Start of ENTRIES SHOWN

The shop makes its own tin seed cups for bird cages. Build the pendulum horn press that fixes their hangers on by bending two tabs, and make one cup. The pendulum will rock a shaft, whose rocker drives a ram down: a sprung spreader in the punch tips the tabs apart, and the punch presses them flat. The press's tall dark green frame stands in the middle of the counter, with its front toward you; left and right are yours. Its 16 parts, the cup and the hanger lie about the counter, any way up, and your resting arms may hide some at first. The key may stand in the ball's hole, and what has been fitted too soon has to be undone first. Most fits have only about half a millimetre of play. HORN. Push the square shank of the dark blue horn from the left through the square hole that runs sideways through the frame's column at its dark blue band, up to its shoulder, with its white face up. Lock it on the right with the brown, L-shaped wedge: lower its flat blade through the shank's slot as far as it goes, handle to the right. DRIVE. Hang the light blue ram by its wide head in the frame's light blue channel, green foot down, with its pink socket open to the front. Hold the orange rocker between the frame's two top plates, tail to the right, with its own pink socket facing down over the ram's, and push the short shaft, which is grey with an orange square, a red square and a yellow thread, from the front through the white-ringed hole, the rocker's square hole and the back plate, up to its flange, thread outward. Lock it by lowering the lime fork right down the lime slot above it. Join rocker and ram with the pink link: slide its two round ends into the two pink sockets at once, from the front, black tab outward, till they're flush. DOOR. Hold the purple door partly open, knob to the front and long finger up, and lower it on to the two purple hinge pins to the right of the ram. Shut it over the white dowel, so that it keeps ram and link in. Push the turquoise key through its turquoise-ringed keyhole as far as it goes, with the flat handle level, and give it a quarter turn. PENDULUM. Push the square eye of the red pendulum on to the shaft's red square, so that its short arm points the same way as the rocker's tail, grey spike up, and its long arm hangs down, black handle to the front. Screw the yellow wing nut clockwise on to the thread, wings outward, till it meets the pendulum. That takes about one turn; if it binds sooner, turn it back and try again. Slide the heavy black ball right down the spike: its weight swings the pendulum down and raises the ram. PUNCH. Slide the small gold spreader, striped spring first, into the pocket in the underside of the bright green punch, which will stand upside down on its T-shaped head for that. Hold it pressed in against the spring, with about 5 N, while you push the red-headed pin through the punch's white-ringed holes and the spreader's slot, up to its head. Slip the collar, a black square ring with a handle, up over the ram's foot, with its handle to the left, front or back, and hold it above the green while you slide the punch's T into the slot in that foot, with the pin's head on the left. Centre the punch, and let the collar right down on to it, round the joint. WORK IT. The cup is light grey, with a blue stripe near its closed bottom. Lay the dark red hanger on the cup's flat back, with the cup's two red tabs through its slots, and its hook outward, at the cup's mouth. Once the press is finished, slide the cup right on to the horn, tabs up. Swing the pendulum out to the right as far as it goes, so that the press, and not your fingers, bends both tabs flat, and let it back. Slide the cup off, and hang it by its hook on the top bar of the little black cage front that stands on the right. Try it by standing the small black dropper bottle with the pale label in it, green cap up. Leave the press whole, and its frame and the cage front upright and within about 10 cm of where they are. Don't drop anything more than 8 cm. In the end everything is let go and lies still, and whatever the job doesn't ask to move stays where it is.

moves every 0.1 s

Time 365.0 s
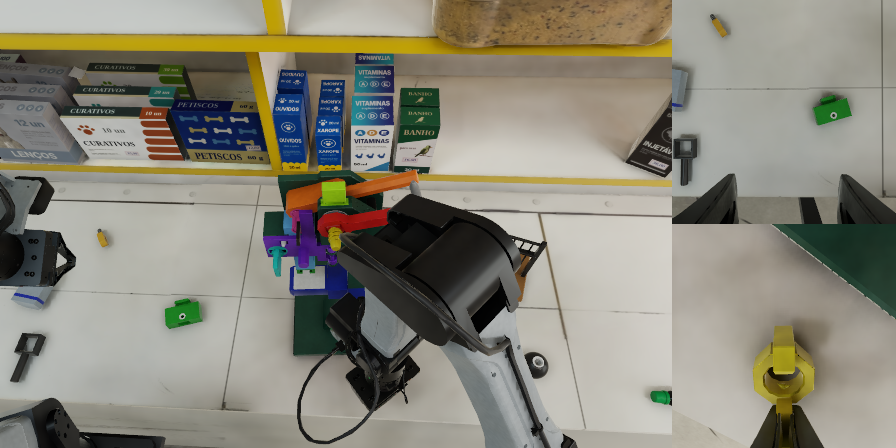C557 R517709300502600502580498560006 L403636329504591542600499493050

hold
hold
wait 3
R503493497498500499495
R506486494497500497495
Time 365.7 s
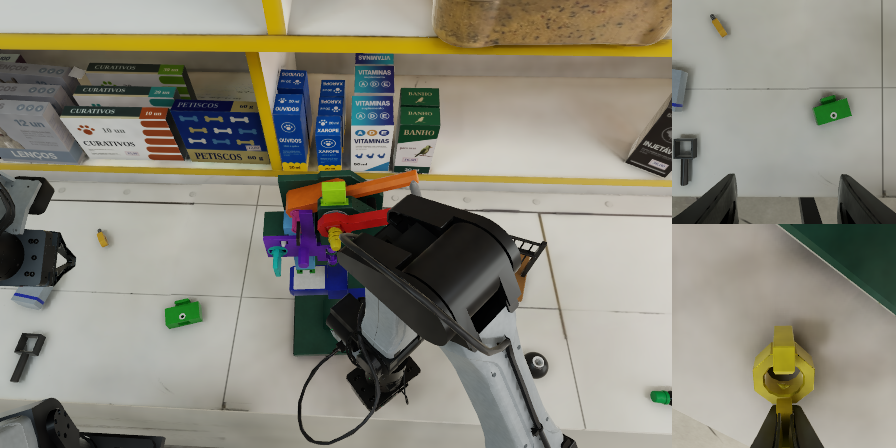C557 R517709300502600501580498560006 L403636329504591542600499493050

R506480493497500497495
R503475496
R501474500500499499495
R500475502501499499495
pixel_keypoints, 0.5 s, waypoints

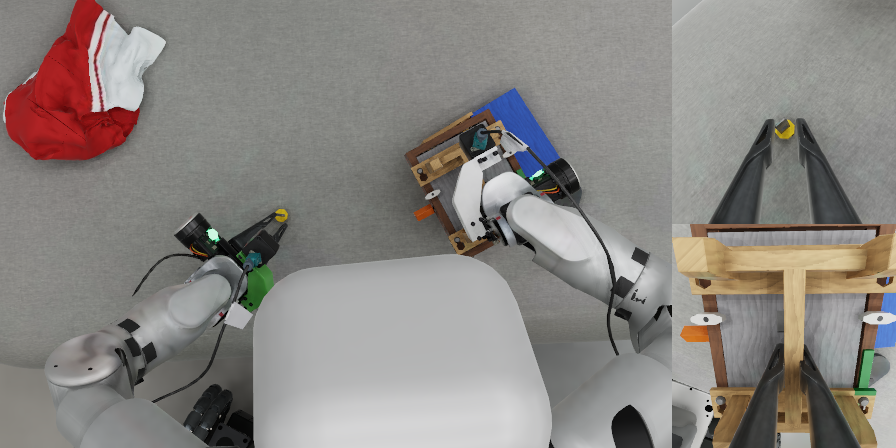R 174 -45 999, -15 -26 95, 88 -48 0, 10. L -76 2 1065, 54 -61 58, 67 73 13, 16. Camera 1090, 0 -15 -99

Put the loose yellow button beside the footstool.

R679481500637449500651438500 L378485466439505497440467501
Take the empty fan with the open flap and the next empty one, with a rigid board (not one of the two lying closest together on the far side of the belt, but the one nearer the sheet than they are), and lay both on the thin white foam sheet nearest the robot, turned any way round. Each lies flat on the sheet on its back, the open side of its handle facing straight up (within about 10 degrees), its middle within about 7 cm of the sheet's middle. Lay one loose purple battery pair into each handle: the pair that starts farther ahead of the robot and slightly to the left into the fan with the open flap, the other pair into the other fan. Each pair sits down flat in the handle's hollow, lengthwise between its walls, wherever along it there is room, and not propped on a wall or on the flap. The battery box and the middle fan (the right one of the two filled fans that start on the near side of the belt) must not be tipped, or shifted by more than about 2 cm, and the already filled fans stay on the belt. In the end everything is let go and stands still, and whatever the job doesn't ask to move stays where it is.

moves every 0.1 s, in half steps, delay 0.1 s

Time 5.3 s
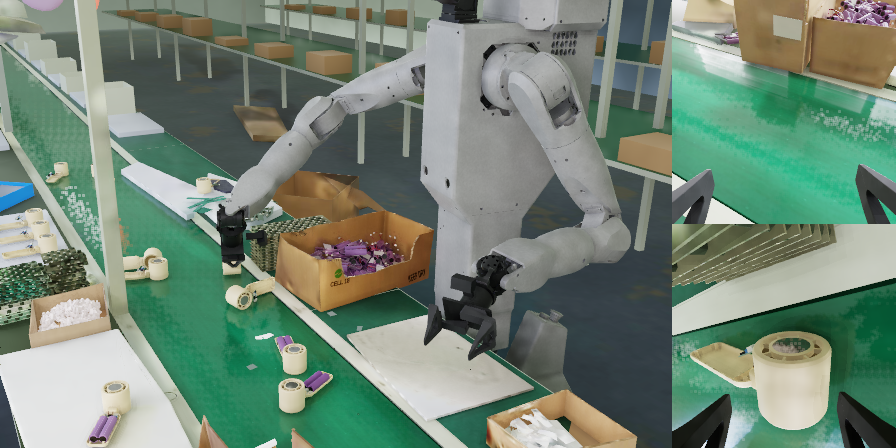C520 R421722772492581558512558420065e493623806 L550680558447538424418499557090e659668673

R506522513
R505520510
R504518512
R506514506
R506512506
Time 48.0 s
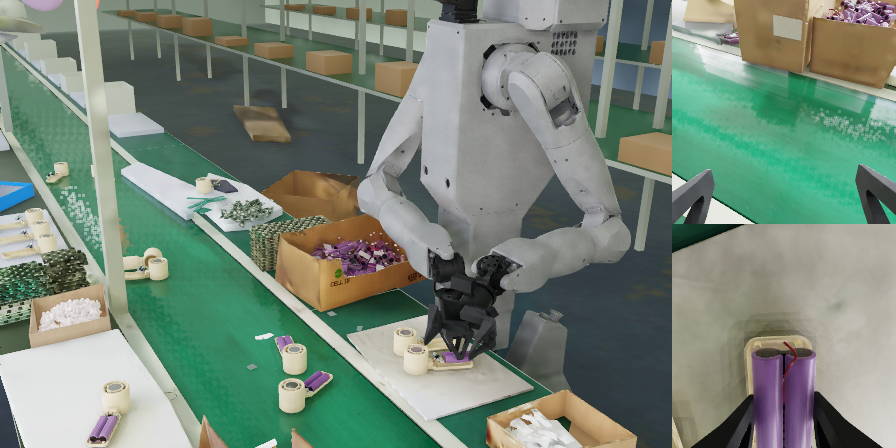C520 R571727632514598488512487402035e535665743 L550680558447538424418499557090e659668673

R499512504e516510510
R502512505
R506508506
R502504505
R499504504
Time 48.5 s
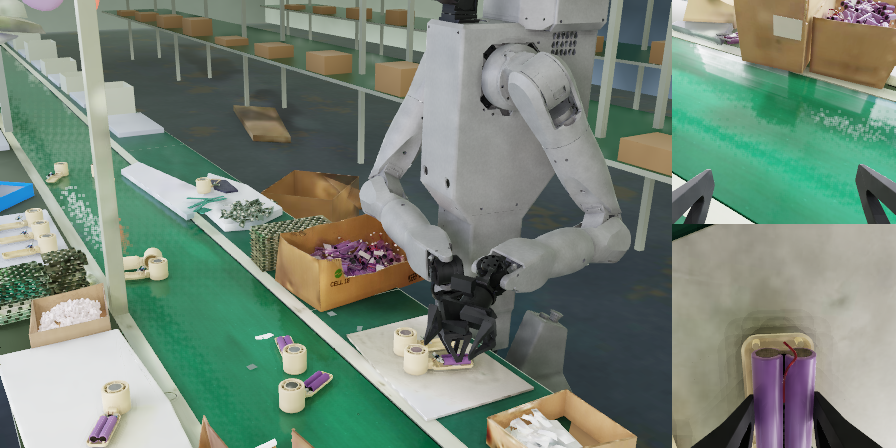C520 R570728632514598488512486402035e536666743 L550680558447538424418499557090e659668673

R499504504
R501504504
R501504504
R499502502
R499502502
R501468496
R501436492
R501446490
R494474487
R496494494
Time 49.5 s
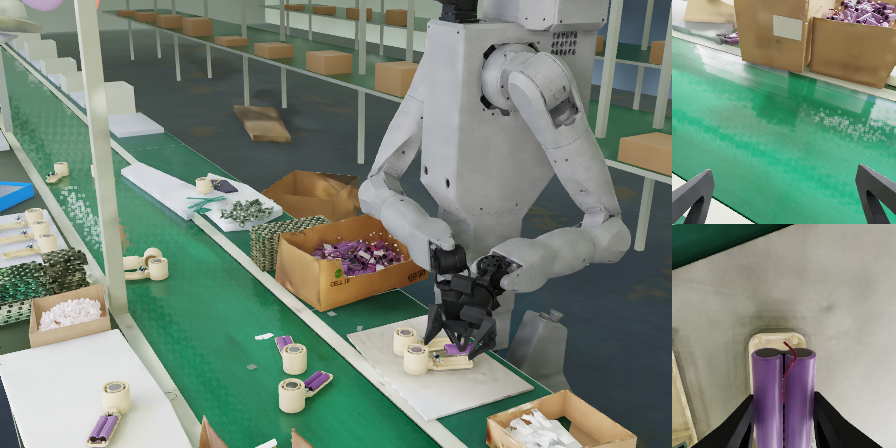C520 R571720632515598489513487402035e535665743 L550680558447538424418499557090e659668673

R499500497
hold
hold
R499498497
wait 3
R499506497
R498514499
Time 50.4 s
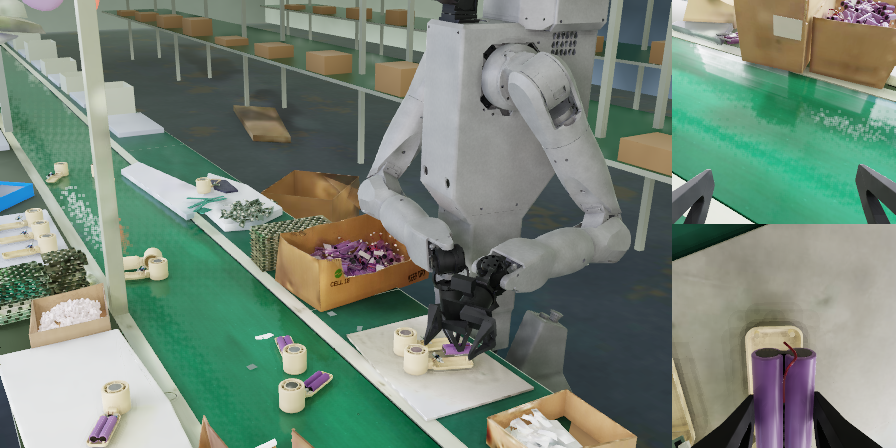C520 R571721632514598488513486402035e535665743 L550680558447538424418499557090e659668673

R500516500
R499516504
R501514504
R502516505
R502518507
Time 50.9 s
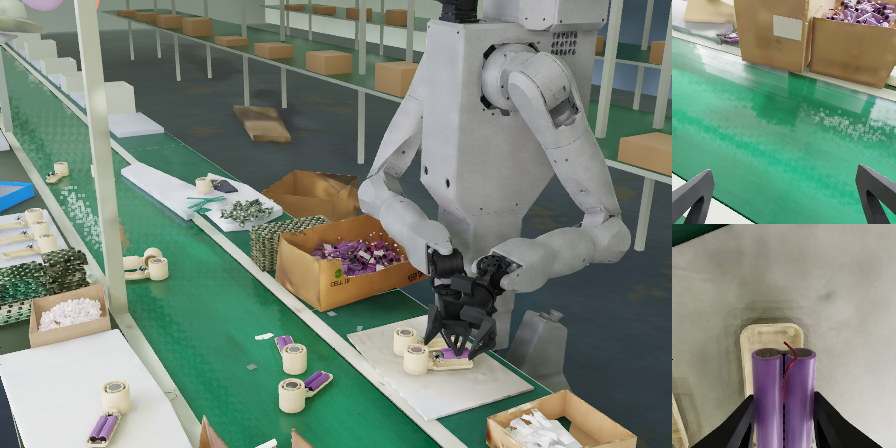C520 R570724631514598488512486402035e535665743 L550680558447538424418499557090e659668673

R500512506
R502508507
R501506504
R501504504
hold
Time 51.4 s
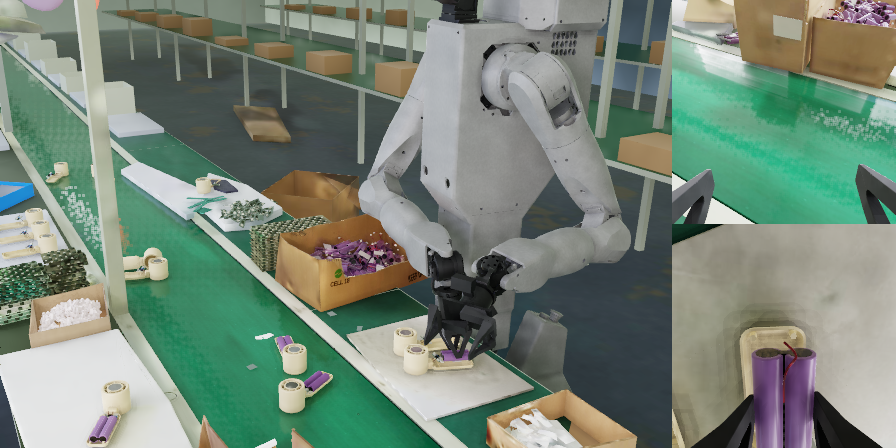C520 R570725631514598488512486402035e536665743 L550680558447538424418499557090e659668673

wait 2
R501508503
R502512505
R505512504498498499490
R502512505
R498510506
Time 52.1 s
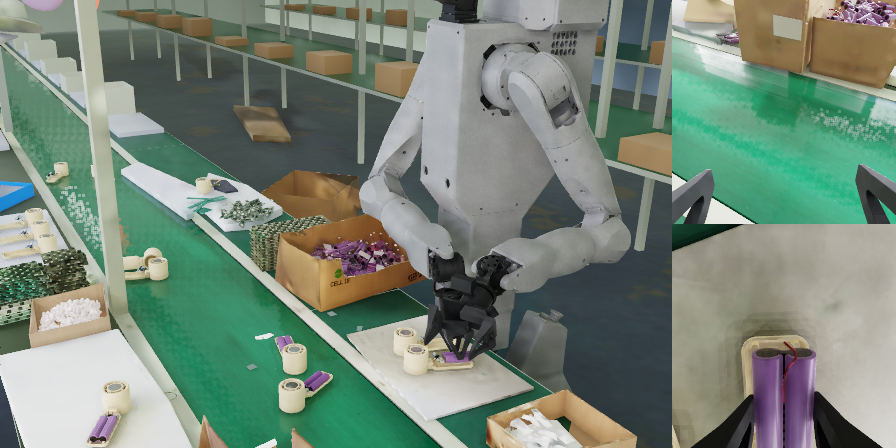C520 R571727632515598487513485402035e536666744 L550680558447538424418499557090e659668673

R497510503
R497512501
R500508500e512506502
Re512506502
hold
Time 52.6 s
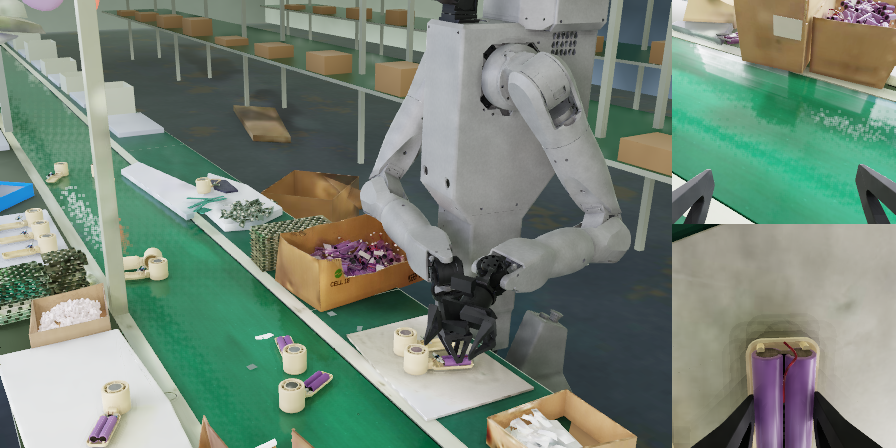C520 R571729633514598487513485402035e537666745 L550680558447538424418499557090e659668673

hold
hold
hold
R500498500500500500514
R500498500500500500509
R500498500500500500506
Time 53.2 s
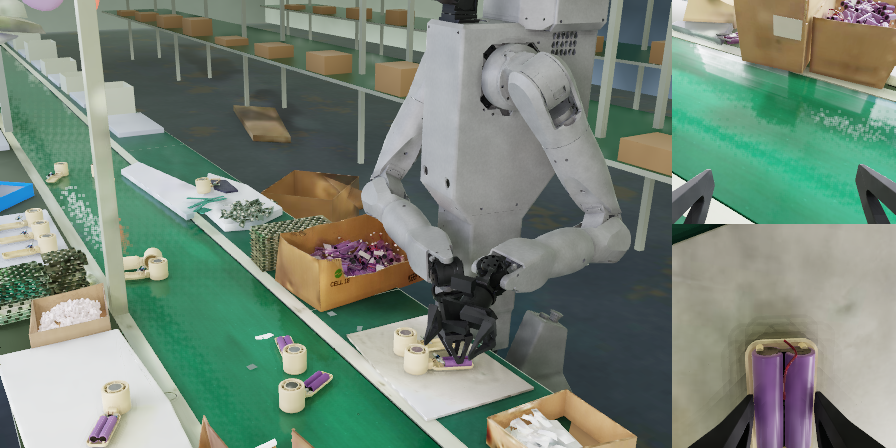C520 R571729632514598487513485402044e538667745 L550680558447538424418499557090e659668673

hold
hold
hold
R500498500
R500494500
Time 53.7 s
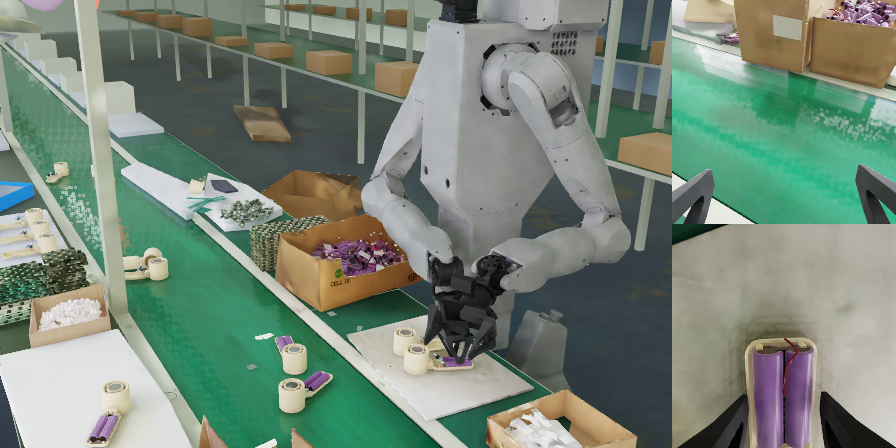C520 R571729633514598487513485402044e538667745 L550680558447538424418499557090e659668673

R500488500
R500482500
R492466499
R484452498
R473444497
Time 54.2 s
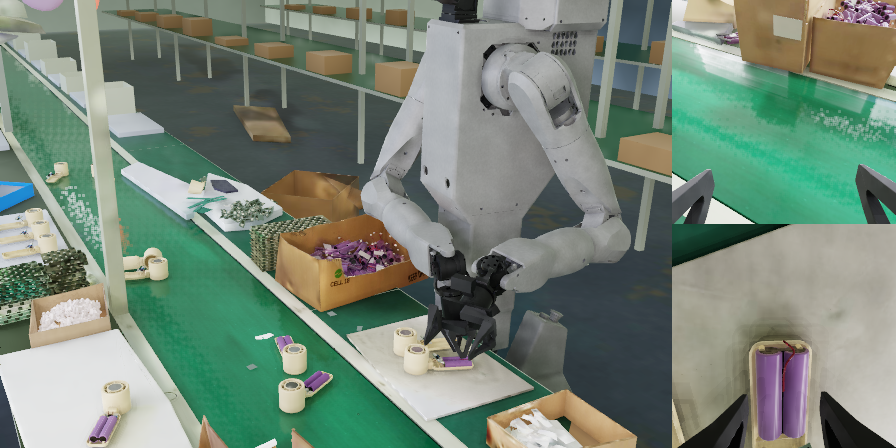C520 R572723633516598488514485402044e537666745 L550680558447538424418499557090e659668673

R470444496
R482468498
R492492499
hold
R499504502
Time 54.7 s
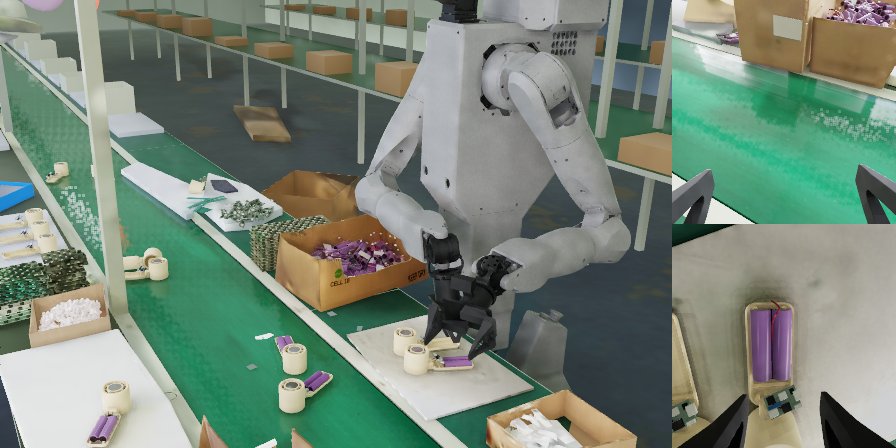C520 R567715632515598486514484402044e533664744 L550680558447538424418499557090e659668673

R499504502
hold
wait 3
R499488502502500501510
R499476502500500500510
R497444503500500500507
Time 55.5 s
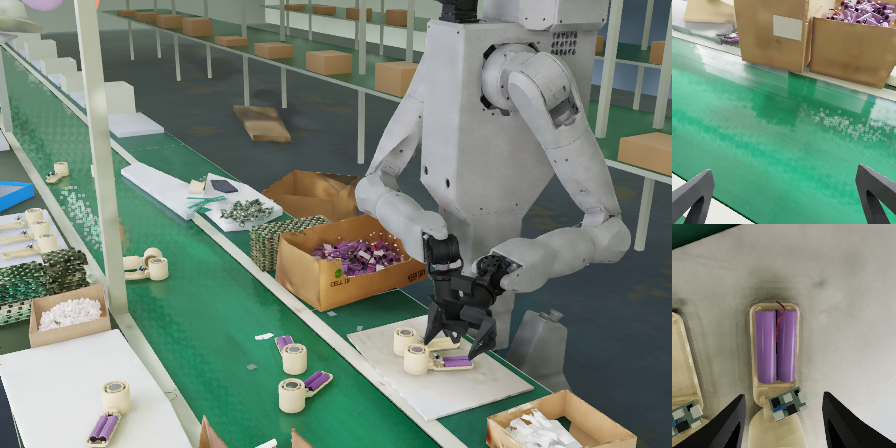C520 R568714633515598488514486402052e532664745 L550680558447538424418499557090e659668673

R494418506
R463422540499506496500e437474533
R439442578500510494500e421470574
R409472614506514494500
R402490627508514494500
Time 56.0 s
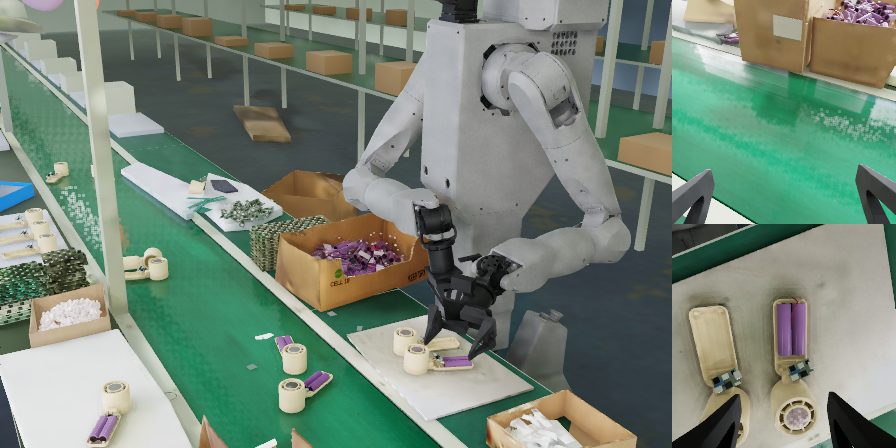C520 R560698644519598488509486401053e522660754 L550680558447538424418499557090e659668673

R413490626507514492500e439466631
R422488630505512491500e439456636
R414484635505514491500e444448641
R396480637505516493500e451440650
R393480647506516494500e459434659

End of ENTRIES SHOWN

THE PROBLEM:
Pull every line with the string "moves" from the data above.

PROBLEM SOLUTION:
moves every 0.1 s
moves every 0.1 s, in half steps, delay 0.1 s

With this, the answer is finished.